(Refiles to fix headline)
* Markets need absence of bad news from Europe
* Bankers see pent-up demand for M&A, equity financing
* Bankers see opportunity in retreat of European lenders
* Resources still driving deals, but diversity growing
TORONTO, Dec 6 Low interest rates and readily available capital could unleash a flood of acquisitions and new issues in Canada next year, but only if there is calm in Europe and shaky markets get their confidence back, a panel of top investment bankers from the Bank of Montreal said on Tuesday.
"The absence of negative news out of Europe is what will allow us to get down to business," said William Butt, executive managing director in charge of global investment and corporate banking at the bank's capital markets arm.
"It doesn't have to be barn-burner growth in Europe, just a greater sense of calm ... an absence of bad news."
BMO (BMO.TO) has been one of the leading Canadian bank advisors on acquisitions of Canadian companies this year, including the roughly C$3 billion ($2.96 billion) takeover announced on Tuesday of Toronto-listed Quadra FNX Mining QUX.TO by Europe's No. 2 copper producer, KGHM KGHM.WA.
The BMO panel, which included directors Andre Hidi and Peter Myers, and Darryl White, deputy head of investment banking in Canada, said mining and oil and gas will drive activity in 2012, but not to the same extent as in the past.
"There is a lot of pent-up demand, there’s still lots of cash on balance sheets, there’s lots of interest, particularly in the resource sector ... so it could well be a strong year," Hidi said. Resources have accounted for as much as 60 percent of activity in past years, but the figure has slipped to between 30 and 40 percent this year, and bankers see a similar pattern in 2012.
Despite a commodity-price supercycle that has outlasted the expectations of many analysts, the bankers embraced diversification.
"We are great believers in the supercycle and all that but it’s anybody’s guess just how long that will be for," Hidi said. "We'd like to make sure that if and when things slow down in resources, we have the right balance in our client relationships in our business to be able to weather that."
BMO is advising Canada's largest stock market operator, TMX Group (X.TO), on what is now a friendly C$3.8 billion attempt to take it over by the Maple Group consortium of Canadian financial services firms.
It also advised on one of Canada's largest deals this year, the C$4.9 billion takeover of Consolidated Thompson in May by Cliffs Natural Resources (CLF.N).
EUROPEAN BANK PULL-BACK
The bankers were also eyeing a pullback from lending deals by embattled European banks in certain sectors and regions, but preferred not to cite specific examples.

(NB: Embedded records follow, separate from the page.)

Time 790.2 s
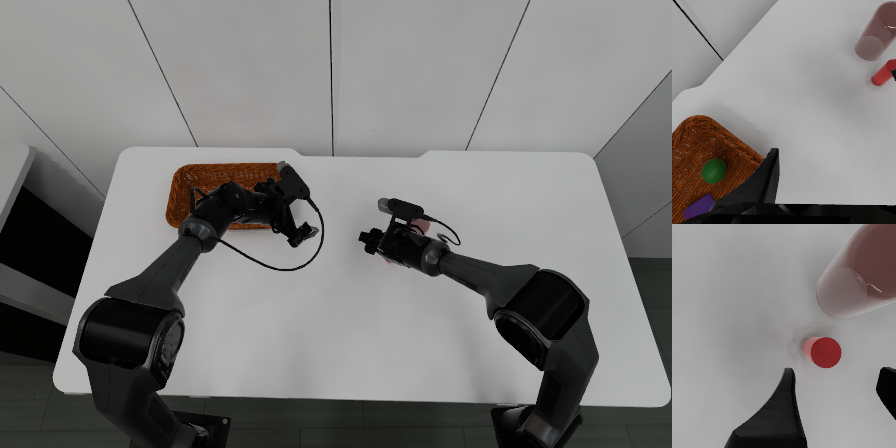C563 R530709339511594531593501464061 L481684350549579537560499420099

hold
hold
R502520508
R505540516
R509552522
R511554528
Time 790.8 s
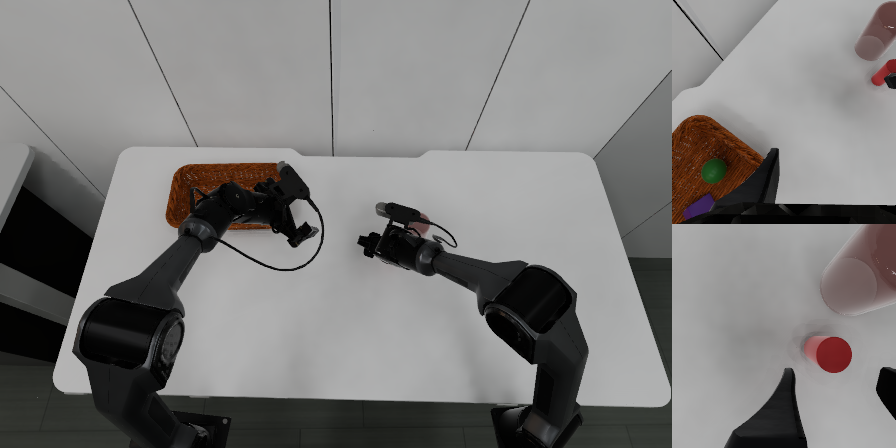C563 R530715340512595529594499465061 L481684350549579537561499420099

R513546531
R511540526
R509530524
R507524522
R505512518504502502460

"It is not happening in a wholesale way, but we’re seeing examples in the natural resources sector, without being too specific, where we have been asked or invited to replace other non-North American institutions in corporate lending deals for healthy, strongly performing companies," Butt said.
They said some opportunities may come in the United States, where half of BMO's capital markets staff is now located after a recent expansion effort.
"All of that is happening at the same time that competitors are exiting or having difficulties, and that is a great opportunity for us to acquire clients, acquire people, acquire businesses. We aren’t sure how it will manifest itself.”
Canada deputy head White said equity capital markets could also benefit from pent-up demand, especially in bought deal financings, or secondary stock offerings that allow companies greater agility to take advantage of financing windows.
Under the bought deal, companies can raise capital from a group of investors at a set price, eliminating the financing risk in exchange for a slight discount to the market.
White said the outlook for initial public offerings is "reasonable" across several sectors, with most in the C$50 million to C$300 million range.
The panel was reluctant to speculate on when confidence will return to markets even as the European Central Bank pressed euro zone governments to adopt tougher fiscal rules and signaled it is ready to take stronger action to fight the debt crisis if politicians agree to tighter budget controls.
"Everything seems to be accelerating," Myers said. "We seem to be getting faster to whatever endpoint resolution is out there."